Bourbon - Thanks for sharing your notes regarding the ASM...much appreciated!
However, I see that you were silent on what I personally believe to be two (2) very important issues. Please carefully reflect back on your attendance at today's ASM and answer the following questions to the best of your knowledge:
1) Were bagels served?
If yes, were they fresh and how many different varieties were offered?
2) Was coffee served?
If yes, was it hot and was cream, milk, half-n-half and/or sugar offered?
While these questions may seem a bit trivial to some here, I believe your answers will provide some great insight to those of us here who understand the importance of fresh bagels and hot coffee. Thanks in advance!

[Jonjones325]

Thanks, Is this quote for Alz? If so, that is surprising.

Surprising that they are not saying approval will be sought at the same time from all regulatory agencies. So they are waiting on US decision first?

"US will be before seeking Oz approval, reason is better pricing."

[attilathehunt]

Thank you!! Great recap!

[georgejjl]

Bourbon,

Thank you very very much for your takeaways from today's ASM. Do you feel better today than you felt yesterday given what you heard today.

What was the few from the crowd as far as the "smile factor". Do you think most people there are more confident after today's presentation.

Good luck and GOD bless,

[RedShoulder]

Bourbon and Powerwalker, many thanks for the notes. No bad news is good news.

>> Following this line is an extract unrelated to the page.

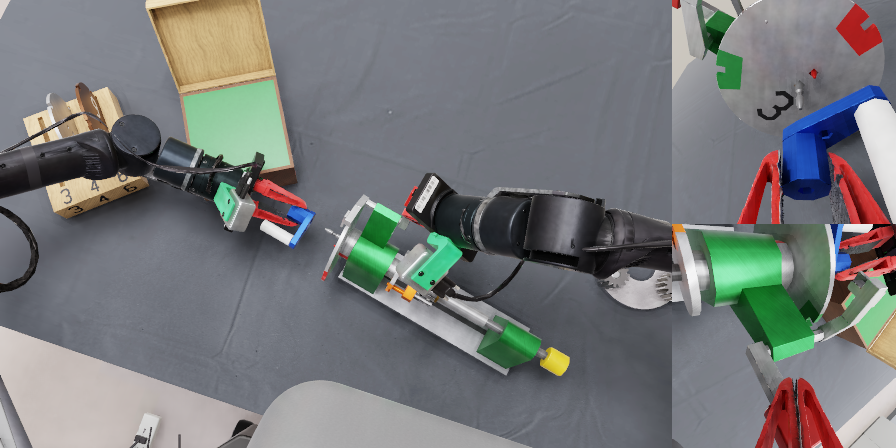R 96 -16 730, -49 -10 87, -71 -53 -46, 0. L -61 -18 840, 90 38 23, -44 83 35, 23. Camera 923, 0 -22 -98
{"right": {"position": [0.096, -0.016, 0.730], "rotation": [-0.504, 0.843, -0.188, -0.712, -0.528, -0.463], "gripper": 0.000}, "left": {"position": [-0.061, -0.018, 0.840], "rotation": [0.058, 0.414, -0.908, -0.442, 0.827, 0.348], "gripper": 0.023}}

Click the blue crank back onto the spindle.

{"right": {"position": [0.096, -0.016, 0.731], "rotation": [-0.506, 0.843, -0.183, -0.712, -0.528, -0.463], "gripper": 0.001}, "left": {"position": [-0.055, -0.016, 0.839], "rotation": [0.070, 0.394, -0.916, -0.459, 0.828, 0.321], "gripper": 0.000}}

Looks like the rest of this year will be pretty busy, along with the good news PRs we are waiting on,

[jmvho]

Bourbon - Many thanks for the great summary of the meeting!

jmvho

[tradeherpete]

Thank you Bourbon_on_my_cornflakes

Your report gives substance to the reality of real people tackling an impossible disease, doing well, amid all the noise the Media promotes about gun violence. But they have no time to report on history making science breakthroughs.

Shameful.

[meds4life]

Bourbon,
Thanks for the satorial award !

[Hoskuld]

Couple of items to add:

- Dr. Missling repeatedly said that his priority is creating shareholder value

- Patent protection on 2-73 is solid out to 2039.

- Lecanemab screened 8,000 patients down to 1,700 (had to meet specific beta amyloid load and ab40/ab42 ratio requirements) versus 2-73 trial screen 600 down to 509 (or whatever.)

- 2-73 shows impact on beta amyloid and tau...plus a host of other relevant biomarkers such as inflammation

- the reason it took so long to run the p2b/p3 was money (when Dr.Missling took over Anavex was a penny stock with $5K in the bank and $2m in debt) and they added clinics very slowly because they simply could not manage more burn (other may know this but it was new info to me - not the poverty but the pace being dictated by funding, which now seems obvious.)

- Foundations have funded and encouraged PD, Rett, Anglemans, FragileX, etc...they are active and maybe a couple of more foundations will provide funding (and credibility) soon for other indications

If anything else occurs to me then I will post it. Thanks Bourbon.

[raja48185]

Thanks for the feedback.

< They have 30mg and 50mg data for alz but will only release as part of complete data release "this year" (my take is this is in part to leave shorts with no target, drop the MOAB with zero warning, hehe) >

Seems to me that even filing with the FDA for approval for AD(which is encouraging) is going to be later during the year, and most likely it will be after the Rett Top Line Data is out.

'Part of the complete data release' - question is what constitutes the 'Complete Data Release' ? Hence my above assumption (conservative, safe to say knowing Anavex)

[WolfofMia]

Thank you for the meeting notes.

Are we feeling more optimistic about AVXL and management now?

[Joseph_K]

Doesn't this indicate PM trial is next probably?

From Missling via Bourbon: "-future trials can select for genomics that respond best to 273 - wild type is 80%. he noted that biogen and Lilly rejected 80% of the potential trial participants and still only an inconclusive result on effectiveness, So 273 can claim to much wider market."